You might be wondering why this cannot just be a giant system prompt. In theory, we could cram everything into one huge system prompt, like describing how to build and render the fences for charts, graphs or other artifacts. However, this doesn't scale well. The more artifacts you introduce, the longer your system prompt gets. This has three main drawbacks:
- LLM recall: the LLM (especially a smaller, less powerful one) forgets how to render certain artifacts, or struggles with consistency
- Cost: a longer system prompt means more tokens, which means higher api costs
- Latency: a longer system prompt means you wait longer for a response
In addition to solving these problems, the MCP + artifacts approach also buys us:
-
No infinitely growing prompt Each element carries its own “how and when to use me” inside the tool definition.
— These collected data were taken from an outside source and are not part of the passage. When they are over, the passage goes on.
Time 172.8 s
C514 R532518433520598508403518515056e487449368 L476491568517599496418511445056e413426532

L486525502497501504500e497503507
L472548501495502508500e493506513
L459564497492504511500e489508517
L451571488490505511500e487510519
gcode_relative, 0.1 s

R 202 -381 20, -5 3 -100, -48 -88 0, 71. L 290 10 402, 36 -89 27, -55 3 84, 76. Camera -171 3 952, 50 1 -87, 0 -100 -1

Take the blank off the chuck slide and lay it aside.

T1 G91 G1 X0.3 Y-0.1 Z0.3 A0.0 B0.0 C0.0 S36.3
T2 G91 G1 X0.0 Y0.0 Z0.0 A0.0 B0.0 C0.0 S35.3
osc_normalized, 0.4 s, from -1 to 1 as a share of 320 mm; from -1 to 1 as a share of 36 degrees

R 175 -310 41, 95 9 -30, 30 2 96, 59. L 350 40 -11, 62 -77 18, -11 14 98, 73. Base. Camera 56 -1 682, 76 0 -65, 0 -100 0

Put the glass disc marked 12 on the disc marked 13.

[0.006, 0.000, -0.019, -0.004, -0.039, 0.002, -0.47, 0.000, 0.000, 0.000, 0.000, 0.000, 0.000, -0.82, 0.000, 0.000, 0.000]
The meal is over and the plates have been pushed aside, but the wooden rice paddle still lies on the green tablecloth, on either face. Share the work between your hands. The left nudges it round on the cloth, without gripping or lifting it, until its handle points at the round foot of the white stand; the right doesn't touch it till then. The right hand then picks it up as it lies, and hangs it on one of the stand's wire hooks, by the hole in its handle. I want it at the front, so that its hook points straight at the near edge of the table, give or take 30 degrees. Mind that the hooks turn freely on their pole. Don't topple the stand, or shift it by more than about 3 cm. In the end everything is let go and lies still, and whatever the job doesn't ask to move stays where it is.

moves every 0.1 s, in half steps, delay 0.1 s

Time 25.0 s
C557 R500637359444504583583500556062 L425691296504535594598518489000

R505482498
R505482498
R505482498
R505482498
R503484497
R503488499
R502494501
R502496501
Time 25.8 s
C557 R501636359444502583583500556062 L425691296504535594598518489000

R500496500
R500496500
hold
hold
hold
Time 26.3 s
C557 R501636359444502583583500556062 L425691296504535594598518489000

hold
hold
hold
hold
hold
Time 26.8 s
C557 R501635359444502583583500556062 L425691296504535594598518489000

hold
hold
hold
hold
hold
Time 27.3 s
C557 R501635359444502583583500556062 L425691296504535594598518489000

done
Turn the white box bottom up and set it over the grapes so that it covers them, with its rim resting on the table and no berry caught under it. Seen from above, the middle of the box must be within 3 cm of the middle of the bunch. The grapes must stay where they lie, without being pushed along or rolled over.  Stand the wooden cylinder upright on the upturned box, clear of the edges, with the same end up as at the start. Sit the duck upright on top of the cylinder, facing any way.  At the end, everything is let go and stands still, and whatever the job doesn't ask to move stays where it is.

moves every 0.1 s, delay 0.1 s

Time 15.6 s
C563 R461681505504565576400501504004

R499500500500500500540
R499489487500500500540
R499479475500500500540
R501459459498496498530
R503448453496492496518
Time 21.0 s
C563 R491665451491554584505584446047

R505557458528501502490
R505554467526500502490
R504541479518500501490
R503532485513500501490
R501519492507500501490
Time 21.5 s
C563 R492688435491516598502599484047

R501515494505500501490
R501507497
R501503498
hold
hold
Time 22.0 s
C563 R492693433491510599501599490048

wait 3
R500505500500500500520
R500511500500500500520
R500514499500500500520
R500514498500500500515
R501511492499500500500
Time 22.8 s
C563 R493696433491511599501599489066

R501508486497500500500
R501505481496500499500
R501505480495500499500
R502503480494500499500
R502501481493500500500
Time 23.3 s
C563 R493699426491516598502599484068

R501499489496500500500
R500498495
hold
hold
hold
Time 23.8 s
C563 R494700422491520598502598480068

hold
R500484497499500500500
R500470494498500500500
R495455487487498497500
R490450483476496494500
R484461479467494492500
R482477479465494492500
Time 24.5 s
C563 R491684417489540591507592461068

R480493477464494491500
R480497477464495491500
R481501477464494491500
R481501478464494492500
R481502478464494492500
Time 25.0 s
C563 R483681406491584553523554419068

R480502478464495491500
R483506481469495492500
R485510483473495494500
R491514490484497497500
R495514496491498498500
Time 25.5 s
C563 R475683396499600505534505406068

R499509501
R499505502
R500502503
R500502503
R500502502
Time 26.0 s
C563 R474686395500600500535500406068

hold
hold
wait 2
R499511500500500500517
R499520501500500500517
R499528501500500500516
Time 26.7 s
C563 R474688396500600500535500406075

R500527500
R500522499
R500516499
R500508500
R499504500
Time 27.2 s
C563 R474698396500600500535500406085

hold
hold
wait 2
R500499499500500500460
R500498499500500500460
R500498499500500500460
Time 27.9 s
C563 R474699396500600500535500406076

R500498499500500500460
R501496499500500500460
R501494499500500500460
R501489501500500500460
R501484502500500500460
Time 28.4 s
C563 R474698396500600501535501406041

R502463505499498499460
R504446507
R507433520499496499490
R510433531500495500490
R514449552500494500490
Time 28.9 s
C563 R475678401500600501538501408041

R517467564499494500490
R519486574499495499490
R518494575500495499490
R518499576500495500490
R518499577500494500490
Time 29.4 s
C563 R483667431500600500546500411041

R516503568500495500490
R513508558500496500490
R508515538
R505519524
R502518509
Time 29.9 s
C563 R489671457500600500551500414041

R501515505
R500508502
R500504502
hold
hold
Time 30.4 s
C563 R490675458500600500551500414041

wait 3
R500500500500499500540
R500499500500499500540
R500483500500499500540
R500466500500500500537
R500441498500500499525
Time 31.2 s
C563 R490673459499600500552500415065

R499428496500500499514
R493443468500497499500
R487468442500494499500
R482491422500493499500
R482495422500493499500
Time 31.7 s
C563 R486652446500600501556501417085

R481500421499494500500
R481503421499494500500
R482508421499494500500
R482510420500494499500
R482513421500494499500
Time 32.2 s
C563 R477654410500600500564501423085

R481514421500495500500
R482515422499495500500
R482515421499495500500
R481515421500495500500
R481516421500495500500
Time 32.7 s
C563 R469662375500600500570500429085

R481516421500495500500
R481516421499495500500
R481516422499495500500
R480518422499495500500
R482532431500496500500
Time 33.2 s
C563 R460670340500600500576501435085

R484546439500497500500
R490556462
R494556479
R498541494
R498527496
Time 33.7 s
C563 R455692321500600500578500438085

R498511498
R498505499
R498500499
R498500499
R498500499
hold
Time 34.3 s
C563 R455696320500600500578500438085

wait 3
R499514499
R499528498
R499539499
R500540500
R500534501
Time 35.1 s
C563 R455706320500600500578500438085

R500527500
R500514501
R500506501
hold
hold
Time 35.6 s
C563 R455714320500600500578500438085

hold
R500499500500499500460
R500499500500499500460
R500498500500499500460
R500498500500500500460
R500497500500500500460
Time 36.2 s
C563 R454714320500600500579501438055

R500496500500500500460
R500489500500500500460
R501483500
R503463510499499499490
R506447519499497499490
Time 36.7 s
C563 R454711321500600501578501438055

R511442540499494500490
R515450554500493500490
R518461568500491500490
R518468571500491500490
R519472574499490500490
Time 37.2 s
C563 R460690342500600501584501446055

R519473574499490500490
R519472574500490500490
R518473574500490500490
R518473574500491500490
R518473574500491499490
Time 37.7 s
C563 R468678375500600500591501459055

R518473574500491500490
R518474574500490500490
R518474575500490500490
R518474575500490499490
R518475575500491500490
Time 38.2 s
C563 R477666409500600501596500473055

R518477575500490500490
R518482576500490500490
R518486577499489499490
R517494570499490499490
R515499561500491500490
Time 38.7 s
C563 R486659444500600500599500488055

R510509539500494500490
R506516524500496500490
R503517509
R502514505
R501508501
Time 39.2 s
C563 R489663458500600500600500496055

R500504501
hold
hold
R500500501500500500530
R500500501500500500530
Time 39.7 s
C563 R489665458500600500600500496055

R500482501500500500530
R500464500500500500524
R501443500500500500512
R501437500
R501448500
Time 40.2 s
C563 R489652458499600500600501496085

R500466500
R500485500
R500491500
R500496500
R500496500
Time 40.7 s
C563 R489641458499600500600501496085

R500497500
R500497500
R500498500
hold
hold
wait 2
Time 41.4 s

Add a new element → add a new tool. The core prompt stays small.
-
Clear boundaries A chart tool focuses on chart JSON. A knowledge graph tool focuses on entity-relation-entity triplets. The agent just picks which tool fits.
-
Shared behavior across agents Any agent that knows about the artifacts gets the same capabilities. No copy‑pasting formatting rules across prompts.
-
Easy iteration Want to change the
chartschema? Update the tool + renderer. Prompts don’t have to be rewritten.
In practice, this means the chat window stops being a dead-end text box and becomes a live surface for work:
- A data analyst can ask, “Compare these companies' sales over time,” and immediately get an explorable chart they can sort, refine, and download—not just a paragraph about trends.
- A clinician can say, “Show me how drug A affects patients with comorbidity B,” and see an interactive knowledge graph instead of skimming through bullet lists.
- A product manager can track KPIs as live widgets right inside the conversation, instead of copy‑pasting numbers into a deck.
Because each artifact is backed by an MCP tool, they are consistent, reusable, and easy to extend. You don’t rebuild capabilities per‑agent or per‑prompt; you add a new artifact type once, wire it in, and every compatible agent can start turning chat into a real workspace—not just a nicer search box.
We are thinking of calling this approach "SAIL: Structured Artifact Interface Library". What do you think?